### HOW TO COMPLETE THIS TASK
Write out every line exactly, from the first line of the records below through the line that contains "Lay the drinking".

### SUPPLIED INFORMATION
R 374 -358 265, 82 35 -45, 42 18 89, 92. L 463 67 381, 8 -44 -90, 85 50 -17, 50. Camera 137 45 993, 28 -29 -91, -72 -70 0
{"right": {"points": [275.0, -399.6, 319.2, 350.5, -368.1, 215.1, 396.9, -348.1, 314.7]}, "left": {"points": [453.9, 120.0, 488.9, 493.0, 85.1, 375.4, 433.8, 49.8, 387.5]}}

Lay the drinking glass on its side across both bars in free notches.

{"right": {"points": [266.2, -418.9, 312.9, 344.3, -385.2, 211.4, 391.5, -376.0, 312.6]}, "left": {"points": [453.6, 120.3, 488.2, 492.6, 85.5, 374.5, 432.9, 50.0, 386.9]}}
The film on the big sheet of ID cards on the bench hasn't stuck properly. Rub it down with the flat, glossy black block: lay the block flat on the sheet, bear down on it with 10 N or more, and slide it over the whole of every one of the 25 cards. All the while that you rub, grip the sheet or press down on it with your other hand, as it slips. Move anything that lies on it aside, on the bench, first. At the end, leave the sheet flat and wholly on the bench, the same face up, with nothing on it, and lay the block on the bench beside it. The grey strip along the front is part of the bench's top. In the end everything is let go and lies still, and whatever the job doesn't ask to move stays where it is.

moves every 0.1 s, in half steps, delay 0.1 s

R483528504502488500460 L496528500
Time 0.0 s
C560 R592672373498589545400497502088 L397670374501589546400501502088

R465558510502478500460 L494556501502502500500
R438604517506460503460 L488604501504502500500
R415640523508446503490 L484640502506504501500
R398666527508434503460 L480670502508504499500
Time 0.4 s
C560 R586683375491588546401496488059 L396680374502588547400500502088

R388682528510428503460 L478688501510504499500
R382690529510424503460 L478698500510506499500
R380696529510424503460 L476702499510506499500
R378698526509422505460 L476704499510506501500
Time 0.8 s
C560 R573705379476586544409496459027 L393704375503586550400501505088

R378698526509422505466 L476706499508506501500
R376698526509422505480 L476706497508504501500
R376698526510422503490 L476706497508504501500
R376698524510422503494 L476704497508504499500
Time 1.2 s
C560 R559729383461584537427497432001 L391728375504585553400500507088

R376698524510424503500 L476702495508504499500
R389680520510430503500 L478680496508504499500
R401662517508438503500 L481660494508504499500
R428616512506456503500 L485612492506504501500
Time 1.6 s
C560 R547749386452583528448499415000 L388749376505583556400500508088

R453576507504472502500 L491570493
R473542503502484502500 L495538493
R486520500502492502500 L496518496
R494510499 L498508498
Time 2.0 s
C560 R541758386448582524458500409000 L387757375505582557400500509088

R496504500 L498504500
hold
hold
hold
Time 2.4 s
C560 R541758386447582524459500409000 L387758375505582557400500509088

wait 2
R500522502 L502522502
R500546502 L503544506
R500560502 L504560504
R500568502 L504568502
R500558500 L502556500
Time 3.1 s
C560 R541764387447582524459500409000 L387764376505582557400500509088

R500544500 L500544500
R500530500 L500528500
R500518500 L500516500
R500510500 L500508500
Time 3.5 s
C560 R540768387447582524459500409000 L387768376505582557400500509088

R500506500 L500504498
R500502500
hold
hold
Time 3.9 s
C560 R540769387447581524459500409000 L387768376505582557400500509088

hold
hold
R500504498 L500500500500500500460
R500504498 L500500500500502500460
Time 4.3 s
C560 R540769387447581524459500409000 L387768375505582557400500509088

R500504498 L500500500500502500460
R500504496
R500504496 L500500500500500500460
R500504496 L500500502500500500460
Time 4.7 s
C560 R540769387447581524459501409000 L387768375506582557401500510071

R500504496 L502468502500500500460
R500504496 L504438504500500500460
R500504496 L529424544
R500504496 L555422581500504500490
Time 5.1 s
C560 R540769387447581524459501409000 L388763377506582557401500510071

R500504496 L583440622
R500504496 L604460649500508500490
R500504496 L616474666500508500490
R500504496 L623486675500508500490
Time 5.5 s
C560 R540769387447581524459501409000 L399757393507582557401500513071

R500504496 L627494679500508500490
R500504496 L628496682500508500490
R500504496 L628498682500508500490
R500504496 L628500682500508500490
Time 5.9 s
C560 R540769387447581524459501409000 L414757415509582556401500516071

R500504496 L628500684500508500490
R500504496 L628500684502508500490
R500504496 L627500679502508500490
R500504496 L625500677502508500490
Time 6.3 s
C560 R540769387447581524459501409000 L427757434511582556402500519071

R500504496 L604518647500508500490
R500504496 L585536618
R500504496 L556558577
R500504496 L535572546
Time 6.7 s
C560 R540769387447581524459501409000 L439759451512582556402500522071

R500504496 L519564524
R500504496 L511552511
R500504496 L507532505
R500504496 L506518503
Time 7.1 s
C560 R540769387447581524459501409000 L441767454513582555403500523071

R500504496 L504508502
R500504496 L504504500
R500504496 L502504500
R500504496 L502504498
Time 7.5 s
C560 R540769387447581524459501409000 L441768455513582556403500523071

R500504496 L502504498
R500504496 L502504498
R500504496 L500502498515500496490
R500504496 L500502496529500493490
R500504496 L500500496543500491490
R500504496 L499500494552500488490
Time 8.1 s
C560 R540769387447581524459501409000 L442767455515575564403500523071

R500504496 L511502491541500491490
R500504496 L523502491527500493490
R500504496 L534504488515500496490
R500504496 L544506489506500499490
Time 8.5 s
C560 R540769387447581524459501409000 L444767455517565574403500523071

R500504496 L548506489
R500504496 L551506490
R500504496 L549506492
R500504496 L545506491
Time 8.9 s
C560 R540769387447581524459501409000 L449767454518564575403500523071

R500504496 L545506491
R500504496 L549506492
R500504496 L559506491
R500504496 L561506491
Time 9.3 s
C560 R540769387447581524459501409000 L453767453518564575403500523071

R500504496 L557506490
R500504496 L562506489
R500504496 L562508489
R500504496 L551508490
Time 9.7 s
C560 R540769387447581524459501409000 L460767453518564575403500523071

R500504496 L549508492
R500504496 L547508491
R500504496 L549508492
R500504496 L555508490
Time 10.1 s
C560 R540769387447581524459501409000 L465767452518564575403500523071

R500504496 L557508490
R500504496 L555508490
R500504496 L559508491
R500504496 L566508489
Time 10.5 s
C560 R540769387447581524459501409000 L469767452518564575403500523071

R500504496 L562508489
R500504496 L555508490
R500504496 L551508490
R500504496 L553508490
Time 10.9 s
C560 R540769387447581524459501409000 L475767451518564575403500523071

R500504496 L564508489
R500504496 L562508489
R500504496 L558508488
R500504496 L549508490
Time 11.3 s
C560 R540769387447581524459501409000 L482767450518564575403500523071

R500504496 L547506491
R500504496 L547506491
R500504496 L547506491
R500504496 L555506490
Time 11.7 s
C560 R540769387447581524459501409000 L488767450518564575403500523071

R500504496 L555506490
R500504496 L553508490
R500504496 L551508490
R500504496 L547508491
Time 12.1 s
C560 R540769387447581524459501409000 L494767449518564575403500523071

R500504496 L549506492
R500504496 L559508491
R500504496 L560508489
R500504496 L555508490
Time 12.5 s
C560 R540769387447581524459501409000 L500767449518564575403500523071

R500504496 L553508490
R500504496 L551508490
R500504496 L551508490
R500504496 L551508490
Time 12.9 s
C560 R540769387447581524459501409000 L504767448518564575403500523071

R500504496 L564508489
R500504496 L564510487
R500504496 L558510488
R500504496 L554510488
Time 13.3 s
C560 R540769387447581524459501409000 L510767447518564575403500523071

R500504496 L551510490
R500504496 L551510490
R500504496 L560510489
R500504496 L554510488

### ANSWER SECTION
R 374 -358 265, 82 35 -45, 42 18 89, 92. L 463 67 381, 8 -44 -90, 85 50 -17, 50. Camera 137 45 993, 28 -29 -91, -72 -70 0
{"right": {"points": [275.0, -399.6, 319.2, 350.5, -368.1, 215.1, 396.9, -348.1, 314.7]}, "left": {"points": [453.9, 120.0, 488.9, 493.0, 85.1, 375.4, 433.8, 49.8, 387.5]}}

Lay the drinking glass on its side across both bars in free notches.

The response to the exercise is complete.